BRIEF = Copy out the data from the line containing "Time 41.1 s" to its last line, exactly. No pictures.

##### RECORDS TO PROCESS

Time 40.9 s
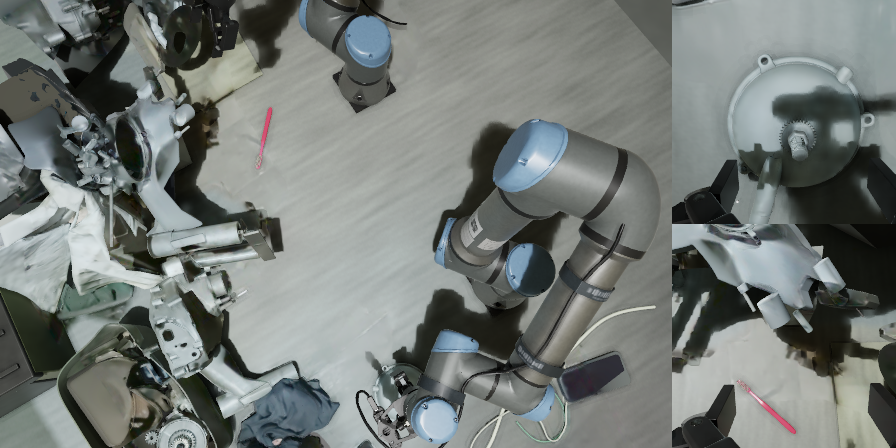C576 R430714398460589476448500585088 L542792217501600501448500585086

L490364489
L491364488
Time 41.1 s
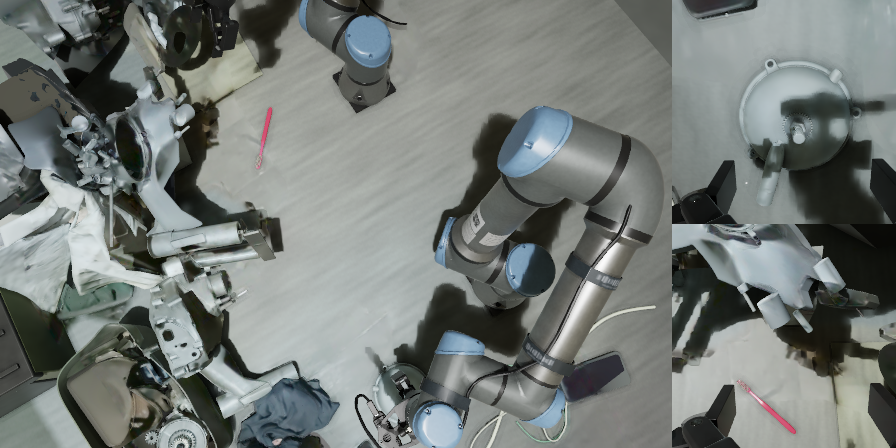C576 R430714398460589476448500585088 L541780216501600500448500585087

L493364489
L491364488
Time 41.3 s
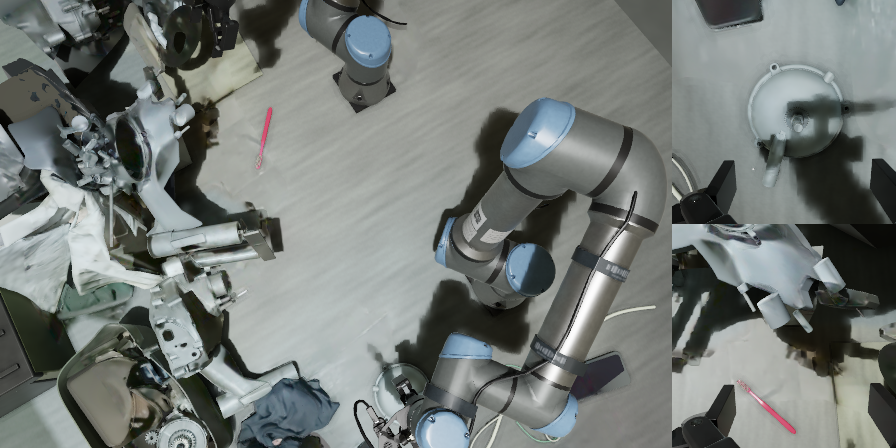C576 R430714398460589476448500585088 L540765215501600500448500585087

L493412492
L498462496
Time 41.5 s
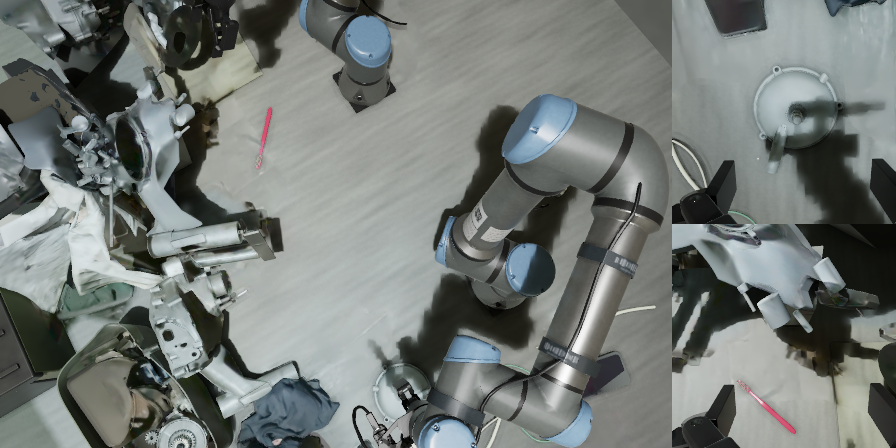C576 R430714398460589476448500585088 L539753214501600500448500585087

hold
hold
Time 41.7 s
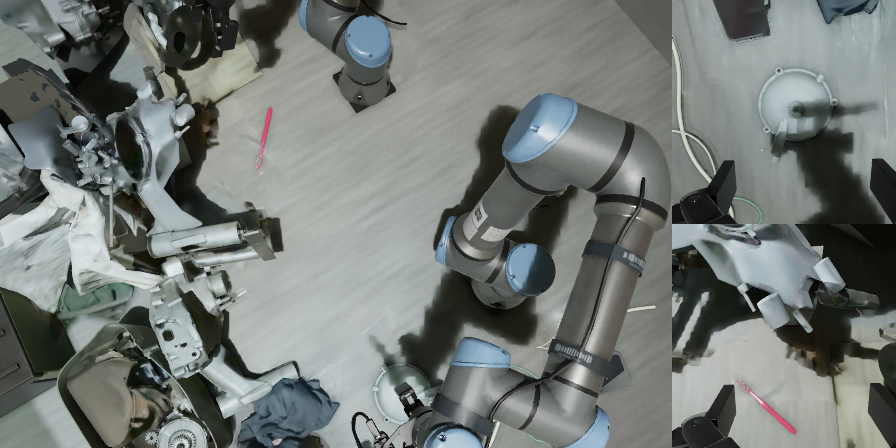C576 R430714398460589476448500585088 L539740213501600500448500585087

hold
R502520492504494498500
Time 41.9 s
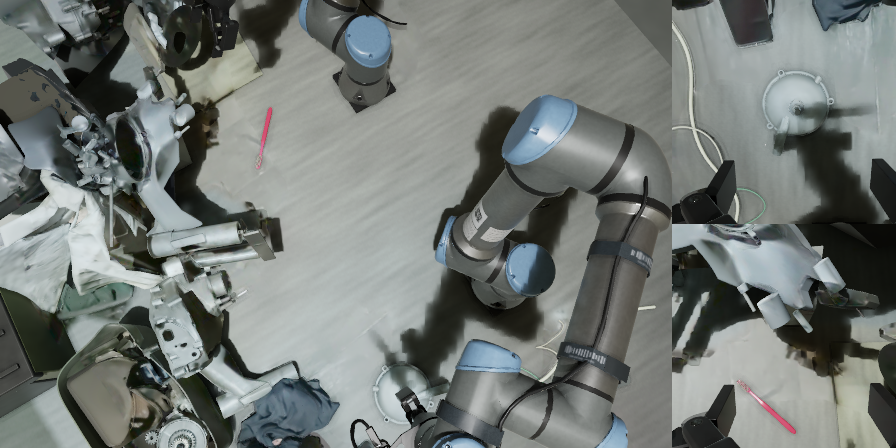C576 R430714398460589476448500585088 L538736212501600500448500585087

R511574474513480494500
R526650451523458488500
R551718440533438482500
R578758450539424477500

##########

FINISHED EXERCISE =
Time 41.1 s
C576 R430714398460589476448500585088 L541780216501600500448500585087

L493364489
L491364488
Time 41.3 s
C576 R430714398460589476448500585088 L540765215501600500448500585087

L493412492
L498462496
Time 41.5 s
C576 R430714398460589476448500585088 L539753214501600500448500585087

hold
hold
Time 41.7 s
C576 R430714398460589476448500585088 L539740213501600500448500585087

hold
R502520492504494498500
Time 41.9 s
C576 R430714398460589476448500585088 L538736212501600500448500585087

R511574474513480494500
R526650451523458488500
R551718440533438482500
R578758450539424477500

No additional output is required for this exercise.